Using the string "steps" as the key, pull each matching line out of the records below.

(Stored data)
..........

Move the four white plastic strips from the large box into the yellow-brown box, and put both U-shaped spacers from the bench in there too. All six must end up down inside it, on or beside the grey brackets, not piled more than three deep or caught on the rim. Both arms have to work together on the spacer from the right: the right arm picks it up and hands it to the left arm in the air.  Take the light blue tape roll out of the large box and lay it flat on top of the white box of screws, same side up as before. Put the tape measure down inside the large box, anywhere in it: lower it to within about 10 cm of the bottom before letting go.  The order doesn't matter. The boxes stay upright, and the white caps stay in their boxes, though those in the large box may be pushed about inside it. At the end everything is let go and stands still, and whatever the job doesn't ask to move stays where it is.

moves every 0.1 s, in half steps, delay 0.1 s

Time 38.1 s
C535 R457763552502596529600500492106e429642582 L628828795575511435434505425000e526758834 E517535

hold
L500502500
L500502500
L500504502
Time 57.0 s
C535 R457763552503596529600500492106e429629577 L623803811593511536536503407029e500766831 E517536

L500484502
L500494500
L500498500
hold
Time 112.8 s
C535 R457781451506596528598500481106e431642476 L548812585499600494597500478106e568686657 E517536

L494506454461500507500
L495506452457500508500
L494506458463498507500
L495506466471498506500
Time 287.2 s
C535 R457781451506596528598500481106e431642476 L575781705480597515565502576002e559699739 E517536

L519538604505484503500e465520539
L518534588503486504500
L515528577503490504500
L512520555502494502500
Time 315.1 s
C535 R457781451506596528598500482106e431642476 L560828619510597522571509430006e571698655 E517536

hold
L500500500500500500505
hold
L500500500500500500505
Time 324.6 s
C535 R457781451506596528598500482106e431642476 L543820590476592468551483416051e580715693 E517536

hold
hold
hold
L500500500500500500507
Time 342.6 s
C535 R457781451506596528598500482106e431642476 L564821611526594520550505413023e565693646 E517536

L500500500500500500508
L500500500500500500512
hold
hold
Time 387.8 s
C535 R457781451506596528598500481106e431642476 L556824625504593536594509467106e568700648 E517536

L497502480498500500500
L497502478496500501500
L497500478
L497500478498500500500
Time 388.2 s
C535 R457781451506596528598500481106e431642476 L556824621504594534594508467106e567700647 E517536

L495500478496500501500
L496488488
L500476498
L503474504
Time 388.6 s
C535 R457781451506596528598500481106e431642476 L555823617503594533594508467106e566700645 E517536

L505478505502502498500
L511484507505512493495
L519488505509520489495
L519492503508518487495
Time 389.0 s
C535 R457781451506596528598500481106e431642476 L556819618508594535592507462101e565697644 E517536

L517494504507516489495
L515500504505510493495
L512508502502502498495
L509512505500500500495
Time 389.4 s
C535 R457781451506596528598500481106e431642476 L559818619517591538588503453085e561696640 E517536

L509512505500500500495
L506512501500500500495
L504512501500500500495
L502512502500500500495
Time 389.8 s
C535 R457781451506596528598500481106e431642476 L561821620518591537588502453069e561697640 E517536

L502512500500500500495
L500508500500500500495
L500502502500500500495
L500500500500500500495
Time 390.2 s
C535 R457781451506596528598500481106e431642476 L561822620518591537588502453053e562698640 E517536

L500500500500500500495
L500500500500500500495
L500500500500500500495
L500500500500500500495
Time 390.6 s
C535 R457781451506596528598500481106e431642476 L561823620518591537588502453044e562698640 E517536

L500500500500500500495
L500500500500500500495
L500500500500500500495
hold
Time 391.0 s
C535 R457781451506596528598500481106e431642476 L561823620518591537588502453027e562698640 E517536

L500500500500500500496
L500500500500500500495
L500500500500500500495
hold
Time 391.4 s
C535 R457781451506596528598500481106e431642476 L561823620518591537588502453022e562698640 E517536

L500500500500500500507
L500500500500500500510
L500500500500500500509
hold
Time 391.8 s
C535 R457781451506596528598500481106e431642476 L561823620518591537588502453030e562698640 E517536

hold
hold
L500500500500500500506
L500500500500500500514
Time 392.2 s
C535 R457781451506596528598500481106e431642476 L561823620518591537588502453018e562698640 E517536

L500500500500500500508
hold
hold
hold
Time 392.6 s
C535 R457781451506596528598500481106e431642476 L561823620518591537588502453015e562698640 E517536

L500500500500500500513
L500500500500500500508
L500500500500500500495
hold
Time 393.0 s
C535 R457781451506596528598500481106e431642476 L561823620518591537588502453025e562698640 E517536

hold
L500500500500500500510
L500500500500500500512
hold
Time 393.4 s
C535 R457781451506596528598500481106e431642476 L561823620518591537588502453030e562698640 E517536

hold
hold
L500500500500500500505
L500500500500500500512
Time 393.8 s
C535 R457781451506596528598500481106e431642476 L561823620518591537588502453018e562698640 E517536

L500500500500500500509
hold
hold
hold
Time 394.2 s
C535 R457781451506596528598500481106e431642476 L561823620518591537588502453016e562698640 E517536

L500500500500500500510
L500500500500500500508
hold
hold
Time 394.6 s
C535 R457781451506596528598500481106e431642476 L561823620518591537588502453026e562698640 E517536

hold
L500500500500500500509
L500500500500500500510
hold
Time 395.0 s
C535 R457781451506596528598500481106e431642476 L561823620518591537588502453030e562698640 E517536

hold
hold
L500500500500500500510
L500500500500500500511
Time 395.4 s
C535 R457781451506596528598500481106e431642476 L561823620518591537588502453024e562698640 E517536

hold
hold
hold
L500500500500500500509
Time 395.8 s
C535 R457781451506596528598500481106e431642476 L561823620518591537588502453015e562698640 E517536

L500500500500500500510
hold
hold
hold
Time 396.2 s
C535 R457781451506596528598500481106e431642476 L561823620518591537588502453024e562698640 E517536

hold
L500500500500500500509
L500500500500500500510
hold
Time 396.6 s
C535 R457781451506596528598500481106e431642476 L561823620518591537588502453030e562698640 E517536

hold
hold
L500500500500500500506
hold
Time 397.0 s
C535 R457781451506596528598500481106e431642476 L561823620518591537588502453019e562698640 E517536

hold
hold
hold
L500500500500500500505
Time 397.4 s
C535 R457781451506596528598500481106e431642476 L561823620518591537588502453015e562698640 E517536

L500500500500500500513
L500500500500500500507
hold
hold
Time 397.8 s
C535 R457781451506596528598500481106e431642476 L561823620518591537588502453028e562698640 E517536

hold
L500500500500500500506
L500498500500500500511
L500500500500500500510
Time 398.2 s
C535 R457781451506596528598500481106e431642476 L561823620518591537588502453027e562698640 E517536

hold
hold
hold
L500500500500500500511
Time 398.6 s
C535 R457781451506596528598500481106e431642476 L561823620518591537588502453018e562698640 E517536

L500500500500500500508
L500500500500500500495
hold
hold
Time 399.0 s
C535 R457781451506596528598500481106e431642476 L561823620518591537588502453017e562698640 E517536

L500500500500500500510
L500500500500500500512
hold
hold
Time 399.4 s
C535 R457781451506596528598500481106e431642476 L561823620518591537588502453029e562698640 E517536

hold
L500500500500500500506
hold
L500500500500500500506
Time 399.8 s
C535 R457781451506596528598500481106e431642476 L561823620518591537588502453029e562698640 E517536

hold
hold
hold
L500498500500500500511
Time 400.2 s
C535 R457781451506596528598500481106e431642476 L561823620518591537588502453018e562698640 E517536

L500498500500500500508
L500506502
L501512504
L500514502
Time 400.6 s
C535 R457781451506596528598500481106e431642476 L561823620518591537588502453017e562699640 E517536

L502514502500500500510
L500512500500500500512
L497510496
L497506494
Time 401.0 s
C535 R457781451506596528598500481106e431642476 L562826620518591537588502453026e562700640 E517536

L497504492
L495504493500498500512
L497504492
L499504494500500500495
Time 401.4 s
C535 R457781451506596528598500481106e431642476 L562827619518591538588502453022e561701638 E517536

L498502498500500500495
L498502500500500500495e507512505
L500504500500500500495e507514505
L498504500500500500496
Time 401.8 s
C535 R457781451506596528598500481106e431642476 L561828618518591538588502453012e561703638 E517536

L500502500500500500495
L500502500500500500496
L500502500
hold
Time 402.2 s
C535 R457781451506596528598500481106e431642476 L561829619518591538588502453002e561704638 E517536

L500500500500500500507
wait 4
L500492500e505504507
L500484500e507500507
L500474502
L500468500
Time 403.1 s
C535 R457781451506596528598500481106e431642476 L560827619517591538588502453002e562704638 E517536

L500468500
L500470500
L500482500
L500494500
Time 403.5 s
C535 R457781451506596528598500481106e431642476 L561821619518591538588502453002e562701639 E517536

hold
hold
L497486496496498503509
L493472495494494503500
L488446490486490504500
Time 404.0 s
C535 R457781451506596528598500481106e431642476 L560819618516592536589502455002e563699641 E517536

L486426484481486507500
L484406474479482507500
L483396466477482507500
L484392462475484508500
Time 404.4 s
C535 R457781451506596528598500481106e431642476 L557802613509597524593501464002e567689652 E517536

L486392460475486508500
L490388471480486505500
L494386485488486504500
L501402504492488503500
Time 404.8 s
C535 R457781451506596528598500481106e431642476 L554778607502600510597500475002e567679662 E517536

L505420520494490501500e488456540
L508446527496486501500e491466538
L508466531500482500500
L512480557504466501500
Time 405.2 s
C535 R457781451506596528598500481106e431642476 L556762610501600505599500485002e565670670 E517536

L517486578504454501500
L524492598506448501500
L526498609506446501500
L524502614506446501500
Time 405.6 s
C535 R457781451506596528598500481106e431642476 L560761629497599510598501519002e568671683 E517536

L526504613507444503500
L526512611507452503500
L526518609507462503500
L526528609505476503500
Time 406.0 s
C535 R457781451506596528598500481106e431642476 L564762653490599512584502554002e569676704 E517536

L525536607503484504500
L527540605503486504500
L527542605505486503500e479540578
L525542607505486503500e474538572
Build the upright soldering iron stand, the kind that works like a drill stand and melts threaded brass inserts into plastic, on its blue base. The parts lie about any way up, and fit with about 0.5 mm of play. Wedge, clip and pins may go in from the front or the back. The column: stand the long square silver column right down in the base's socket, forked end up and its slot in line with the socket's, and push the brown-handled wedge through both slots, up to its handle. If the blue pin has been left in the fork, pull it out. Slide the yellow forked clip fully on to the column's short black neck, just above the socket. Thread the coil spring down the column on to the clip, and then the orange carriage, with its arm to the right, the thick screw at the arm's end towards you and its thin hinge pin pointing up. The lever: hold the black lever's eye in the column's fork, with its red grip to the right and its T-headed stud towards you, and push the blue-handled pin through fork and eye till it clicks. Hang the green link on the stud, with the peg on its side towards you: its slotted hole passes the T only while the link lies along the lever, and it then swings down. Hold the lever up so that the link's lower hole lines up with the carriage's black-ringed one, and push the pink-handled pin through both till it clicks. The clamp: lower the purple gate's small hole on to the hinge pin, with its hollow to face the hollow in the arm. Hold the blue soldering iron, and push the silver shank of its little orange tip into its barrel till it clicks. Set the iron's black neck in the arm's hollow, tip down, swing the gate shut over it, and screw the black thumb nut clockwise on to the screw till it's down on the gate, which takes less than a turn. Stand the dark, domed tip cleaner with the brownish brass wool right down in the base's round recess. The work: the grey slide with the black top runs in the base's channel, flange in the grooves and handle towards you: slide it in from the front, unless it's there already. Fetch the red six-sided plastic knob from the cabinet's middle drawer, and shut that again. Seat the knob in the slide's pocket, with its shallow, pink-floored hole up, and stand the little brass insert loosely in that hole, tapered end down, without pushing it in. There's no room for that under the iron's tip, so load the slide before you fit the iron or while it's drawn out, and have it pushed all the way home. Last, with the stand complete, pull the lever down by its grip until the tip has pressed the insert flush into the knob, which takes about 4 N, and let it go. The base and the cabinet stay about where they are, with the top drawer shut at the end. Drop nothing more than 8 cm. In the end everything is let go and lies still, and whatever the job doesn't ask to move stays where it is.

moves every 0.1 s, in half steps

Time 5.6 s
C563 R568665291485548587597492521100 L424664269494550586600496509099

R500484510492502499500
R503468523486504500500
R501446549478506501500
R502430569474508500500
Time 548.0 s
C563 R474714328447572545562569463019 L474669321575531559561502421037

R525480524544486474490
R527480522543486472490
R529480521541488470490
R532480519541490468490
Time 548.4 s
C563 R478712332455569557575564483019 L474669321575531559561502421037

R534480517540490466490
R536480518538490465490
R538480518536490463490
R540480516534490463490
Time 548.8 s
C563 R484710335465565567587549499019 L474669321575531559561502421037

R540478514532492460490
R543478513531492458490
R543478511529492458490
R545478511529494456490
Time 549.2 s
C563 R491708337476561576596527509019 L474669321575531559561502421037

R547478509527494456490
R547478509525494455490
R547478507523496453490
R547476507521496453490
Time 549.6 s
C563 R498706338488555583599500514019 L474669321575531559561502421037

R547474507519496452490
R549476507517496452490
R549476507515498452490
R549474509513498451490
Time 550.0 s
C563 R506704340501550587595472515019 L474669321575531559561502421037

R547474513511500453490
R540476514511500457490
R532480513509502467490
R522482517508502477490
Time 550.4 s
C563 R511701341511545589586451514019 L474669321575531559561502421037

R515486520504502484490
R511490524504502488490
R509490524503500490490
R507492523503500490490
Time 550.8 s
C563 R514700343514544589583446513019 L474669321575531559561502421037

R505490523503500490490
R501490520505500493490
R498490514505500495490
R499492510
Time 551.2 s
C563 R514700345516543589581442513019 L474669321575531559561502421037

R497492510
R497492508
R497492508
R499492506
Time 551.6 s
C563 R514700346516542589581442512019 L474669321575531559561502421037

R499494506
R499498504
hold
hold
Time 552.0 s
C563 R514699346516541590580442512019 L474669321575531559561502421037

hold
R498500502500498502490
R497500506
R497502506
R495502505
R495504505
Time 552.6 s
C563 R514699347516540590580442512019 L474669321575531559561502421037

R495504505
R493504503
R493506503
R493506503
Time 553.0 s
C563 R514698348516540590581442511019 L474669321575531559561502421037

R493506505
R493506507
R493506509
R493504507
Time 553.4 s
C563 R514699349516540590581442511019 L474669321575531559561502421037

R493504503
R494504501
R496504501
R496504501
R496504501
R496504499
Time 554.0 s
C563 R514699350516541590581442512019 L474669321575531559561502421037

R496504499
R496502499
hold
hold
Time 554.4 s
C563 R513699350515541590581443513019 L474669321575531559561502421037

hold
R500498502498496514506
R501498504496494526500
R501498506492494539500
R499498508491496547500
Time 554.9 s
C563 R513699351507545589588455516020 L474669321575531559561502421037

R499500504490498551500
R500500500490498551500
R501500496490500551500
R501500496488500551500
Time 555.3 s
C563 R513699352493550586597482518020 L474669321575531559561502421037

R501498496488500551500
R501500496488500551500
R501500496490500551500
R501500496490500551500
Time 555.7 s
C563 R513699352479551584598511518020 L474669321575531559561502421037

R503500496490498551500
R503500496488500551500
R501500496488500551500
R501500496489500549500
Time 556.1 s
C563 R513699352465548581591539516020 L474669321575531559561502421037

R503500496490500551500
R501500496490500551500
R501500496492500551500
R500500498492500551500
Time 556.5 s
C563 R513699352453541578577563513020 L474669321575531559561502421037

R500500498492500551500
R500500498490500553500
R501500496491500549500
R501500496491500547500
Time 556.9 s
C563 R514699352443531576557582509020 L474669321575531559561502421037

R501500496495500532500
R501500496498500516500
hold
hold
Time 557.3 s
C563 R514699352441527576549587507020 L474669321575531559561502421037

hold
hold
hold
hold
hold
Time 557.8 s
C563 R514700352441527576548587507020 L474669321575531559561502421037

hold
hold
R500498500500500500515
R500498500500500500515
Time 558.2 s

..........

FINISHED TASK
moves every 0.1 s, in half steps, delay 0.1 s
moves every 0.1 s, in half steps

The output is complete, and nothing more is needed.